Over the years, the show has proven it has no sacred cows. Creator Matt Groening uses the same irreverent approach evident in his "Life Is Hell" cartoon strip that runs in more than 250 newspapers.

Despite animation's infinite visual possibilities, "The Simpsons" relies on razor-sharp writing. It comes as no surprise that late-night host Conan O'Brien wrote for the show for two years. "It hurts my feelings that they are still funny," O'Brien says. "They should have lost their way after I left. Don't they know? Damn them."

Rather than lose its way, the subversive comedy continues to do what it does best: work on a number of levels. Children enjoy it, particularly for Bart's pranks, but they don't get all the cultural, political and sexual jokes. In the recent Halloween episode, "Treehouse of Horror XIV," for example, the opening segment was "Reaper Madness," a takeoff on the 1936 anti-marijuana film "Reefer Madness." While adults may chuckle at that reference, the children instead will laugh at Homer killing Death.

Still, some parents give the Sunday night comedy a wide berth, fearful that Bart's underachieving ways will have a greater influence over their children than Lisa's overachieving. And parents who limit children's viewing are more prone to allow them to watch an educational show than this.

Indeed Cartwright limits her children's TV viewing. "No sugar and no TV during the school week," she says, sounding more like the single mom of two she is than the spike-haired rascal she voices. For years, her children watched "The Simpsons" on tape so they could be in bed early on Sunday, but now that they are 12 and 14, they watch together.

A single episode -- which goes through various production stages in California and Korea -- takes up to a year to go from idea to broadcast. So when Cartwright settles in to watch Sundays, she sees it for the first time from start to finish.

"It's pretty cool," she says. "I can pretty much watch and be a fan."

Among the show's many fans are celebrities who vie to be on it the way stars did a generation ago with "Batman." The eclectic roster of guest stars includes Aerosmith, Buzz Aldrin, Tony Bennett, blink-182, Johnny Cash, Bob Denver, Kirk Douglas, Bob Hope, Mick Jagger, Elton John, Ian McKellen, 'NSYNC, Luke Perry, Wolfgang Puck, Tito Puente, the Ramones, Pete Sampras, John Updike and Adam West.

This season brings more guest stars, including British Prime Minister Tony Blair and J. K. Rowling, author of the Harry Potter books.

The official season opener, "My Mother the Carjacker," features Glenn Close as Homer's jailbird mom. A screening of the Nov. 16 episode, "The President Wore Pearls," supports Jean's assertion that Season 15 of "The Simpsons" is "one of the best." The musical episode pays homage to "Evita" with a story line in which Lisa becomes a student body president in the style of the Argentine icon.

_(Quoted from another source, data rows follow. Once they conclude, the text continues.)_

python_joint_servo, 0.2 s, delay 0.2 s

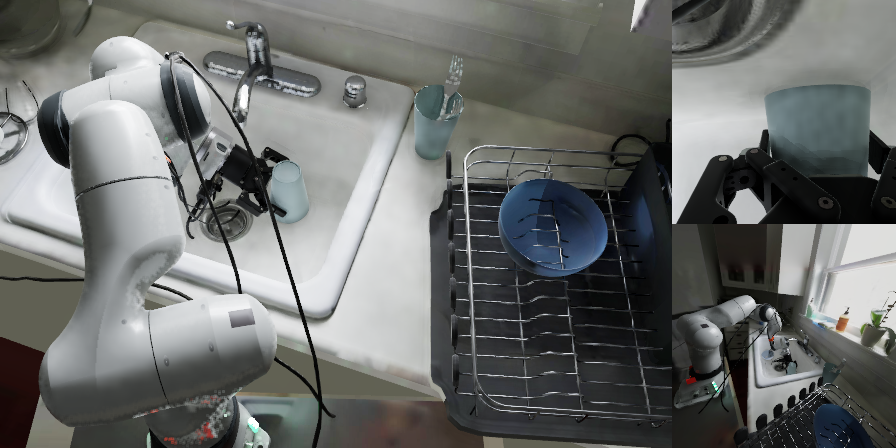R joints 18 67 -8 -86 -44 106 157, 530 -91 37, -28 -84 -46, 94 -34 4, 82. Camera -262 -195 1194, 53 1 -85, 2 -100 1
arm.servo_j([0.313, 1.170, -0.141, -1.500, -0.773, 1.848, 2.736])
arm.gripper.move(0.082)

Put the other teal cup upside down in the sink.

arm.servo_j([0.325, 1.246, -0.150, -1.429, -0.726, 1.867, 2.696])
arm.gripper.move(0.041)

Despite the fact that most shows reach their expiration dates long before episode No. 313, which is where "The Simpsons" is now, there is no end in sight. "The cast contract expires at the end of the year," Jean says. "They are renegotiating for three years. I wouldn't be surprised if it went another five."

"I am willing to do it forever," Cartwright says. Shearer was more pragmatic. "Indefinitely is a pretty long time," he says. "As long as the audience wants more, we'll do more."